Parallel Processing vs Parallel Thinking

Ce billet est du genre rugueux. Il est l'oeuvre d'un dinosaure de l'informatique qui se prend pour un philosophe. D'où une logique de présentation partant des machines informatiques avant de traiter des capacités humaines, et enfin nous replacer dans le grand mystère de la Nature.

Les paragraphes 1 et 2 peuvent être lus comme des commentaires du billet précédent. Ils traitent des techniques informatiques du parallélisme et de leurs limites, telles que chacun peut les observer en informatique domestique sur PC.

1/ Observation et mathématique pratique contre fausses théories et fictions publicitaires

Dans l'article référencé par le billet précédent, l'algorithme de recherche des diviseurs entiers d'un nombre entier N est à considérer comme un instrument d'observation, et sa simplicité est un atout - disons de qualité pour faire court, notamment pour comparer les performances de divers langages de programmation.

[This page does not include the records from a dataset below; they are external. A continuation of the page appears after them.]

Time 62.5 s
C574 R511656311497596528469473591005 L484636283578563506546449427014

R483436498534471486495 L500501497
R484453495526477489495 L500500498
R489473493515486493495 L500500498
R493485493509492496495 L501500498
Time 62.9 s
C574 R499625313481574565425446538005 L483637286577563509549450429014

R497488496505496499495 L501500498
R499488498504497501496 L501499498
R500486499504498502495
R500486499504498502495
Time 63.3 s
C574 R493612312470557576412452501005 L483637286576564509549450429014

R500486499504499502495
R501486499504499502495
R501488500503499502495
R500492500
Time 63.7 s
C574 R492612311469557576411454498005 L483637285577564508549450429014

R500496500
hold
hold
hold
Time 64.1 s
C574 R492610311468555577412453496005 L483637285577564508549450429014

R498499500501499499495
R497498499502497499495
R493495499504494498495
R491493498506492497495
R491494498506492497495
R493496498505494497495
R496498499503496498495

L'algorithme parcourt tous les entiers inférieurs à N en tant que candidats diviseurs. La seule "finesse" consiste à limiter a priori le champ de recherche au segment 1,racine de N, compte tenu que les diviseurs au-delà sont obtenus en résultats des divisions de N par les diviseurs trouvés dans le segment. La seule "optimisation" consiste à sauter les candidats pairs lorsque le nombre N est impair.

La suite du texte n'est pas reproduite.